Gagarin was the solo project of veteran experimentalist Graham ‘Dids’ Dowdall, a British musician who spent a long and fruitful career operating around the edges of where rock, dance, electronic and improvised musics collide.
Emerging from the free improv scene of the late ‘70s, he joined the Manchester-based cult post-punk group Ludus in 1980 as their drummer before being recruited to join the legendary German artist Nico, with whom he spent seven years writing and performing. This tenure included the acclaimed John Cale produced studio album ‘Camera Obscura’, following which the Welshman hired him to play on his own ‘Artificial Intelligence’ record. Both were released via Beggars Banquet.
Following the untimely death of Nico in 1988, Dids formed Faction (releasing two albums) and also played with Eric Random & The Bedlamites, Bill Pritchard, Infidel (including a tour in deepest Siberia) and Sonexuno. He also trained as a community musician at this time and subsequently spent over thirty years in a parallel career making music with disabled people and others experiencing disadvantage, utilising his skills to enable personal and social change. It also led to a post as a lecturer at Goldsmiths University in London, where he remained teaching until his death.
Returning from a visit to Russia in the ’90s, Dids felt the need to create an outlet for his electronic creativity, As Gagarin, he issued several acclaimed albums and EPs and performed innumerable live shows utilising a combination of hardware – samplers, drum pads, synths – to interpret his compositions in an improvisatory context. His work has been played regularly on BBC Radio 3, 6 Music and Resonance FM in the UK, as well as NDR (Germany), RCV (France), RTE (RoI), RUM (Portugal), Boiler Room and more. It has also received coverage in publications such as The Wire, The Quietus and Electronic Sound (all UK), plus Rockerilla, Impose, Bandcamp Daily, 6am, Freq, Big Shot and more overseas.
Dids was an associate then full member of the acclaimed rock group Pere Ubu for the last twenty years of his life, writing and performing on their four most recent albums and touring extensively as electronicist and electronic drummer.
KOMOREBI
(Geo Records)
stream or buy
2023 saw significant developments in Dids’ career and life, beginning with an invitation to soundtrack ‘Solitude’, a film about Nico directed by Nina Danino that yielded a radically different version of her 1981 single ‘Saeta’ that features on the final Gagarin album, ‘Komorebi’. Komorebi is a Japanese word that refers to how sunlight is seen and felt through leaves and branches. The album takes this idea as a loose theme, evoking light and shade and combining both throughout its duration. Dids was diagnosed with advanced bladder cancer in the summer of 2023, which led to extensive chemotherapy for the remainder of the year. Undeterred creatively, he set about composing and recording the remainder of the album in his new studio by the sea in Margate, Kent. Optimistic and forward looking, ‘Komorebi’ conveys no sense of doom; rather, local field recordings (a Gagarin trait) feature alongside aching melodies, moody atmospherics and glitchy beats. Veering from blissed out ambience to a noisier strangeness, its ten tracks are tied together via the loose Komorebi theme of lighter melodic sounds filtered through a shaded lens.

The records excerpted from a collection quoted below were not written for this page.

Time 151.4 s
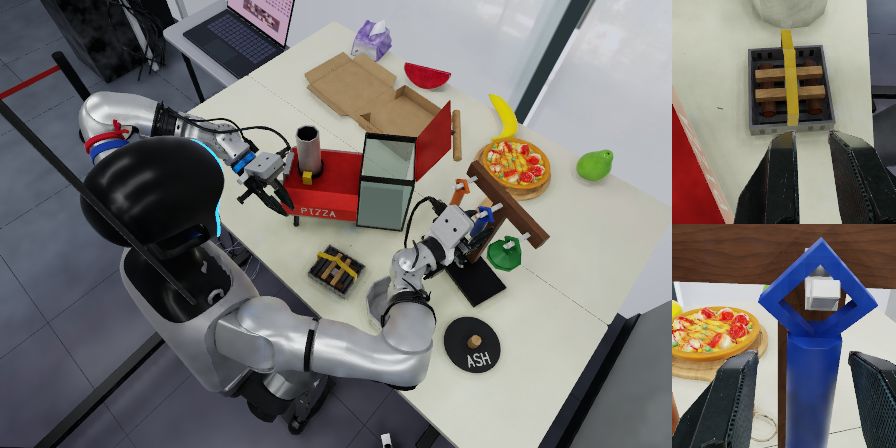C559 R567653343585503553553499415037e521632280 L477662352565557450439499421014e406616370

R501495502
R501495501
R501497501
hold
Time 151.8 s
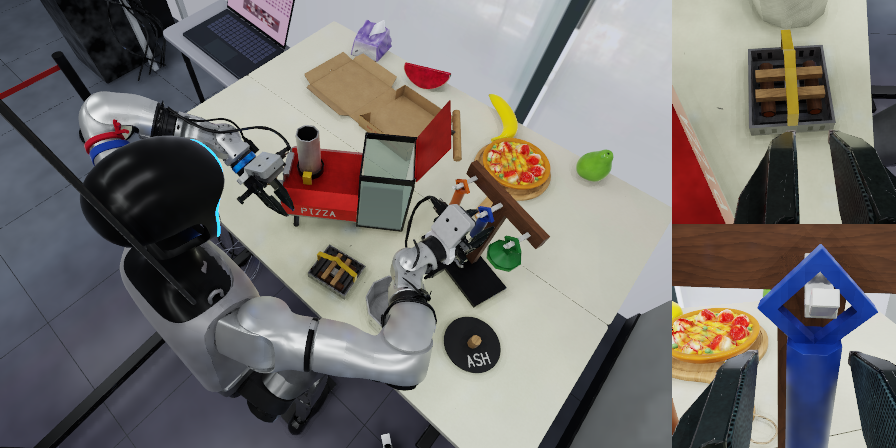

Released in April 2024, Dids was actively promoting ‘Komorebi’ with a series of live performances in London and around the south-east until shortly before his death.
It’s a blessing that Graham Dowdall was sufficiently long lived to have experienced at first hand, in real time, the first, noisy stirrings of the layered, diffuse musical culture that envelops us today – from Telstar and The Beatles as a child, to Pink Floyd, Delia Derbyshire’s White Noise project, dub, rave. He absorbed it all and eventually became a participant. In his 69 years he lived so many lives – not just as a musician, but as a master gardener, sponsor of his beloved Arbroath FC, political radical, lawyer and teacher of SEN children. Graham was the most beloved of men. He was the drummer with Ludus – he recalls a very young Morrissey, a polite, nervously shy adolescent, making him tea. He went on to work with Nico, somehow riding the choppy waters that entailed over the years, drawing on his infinite reserves of patience as well as his musical prowess. I saw him many times with Roshi Nasehi (Roshi with Pars Radio) adding discreet electronic dimensions to her Welsh/Iranian/folk/avant pop stylings which deserved, and continue to deserve, a much wider audience. I also saw him numerous times playing electronics with Pere Ubu, a vital role in one of the world’s very greatest rock bands, carrying on a tradition of abstract intervention that began with founding Ubu member Allen Ravenstine. Finally, he was Gagarin, whose retro-futurism was encapsulated in that moniker – mapping out a unique trail amid the busy skies of ambient electronica, achieving a deep, rich, layered, raging sense of peace, a hankering for what was once promised, what could and should be, the culmination of a lifetime’s experience and absorption. His most recent album, ‘Komorebi’, was his best. Brilliant, exemplary, Graham has left us but I truly hope that somehow his journey isn’t done.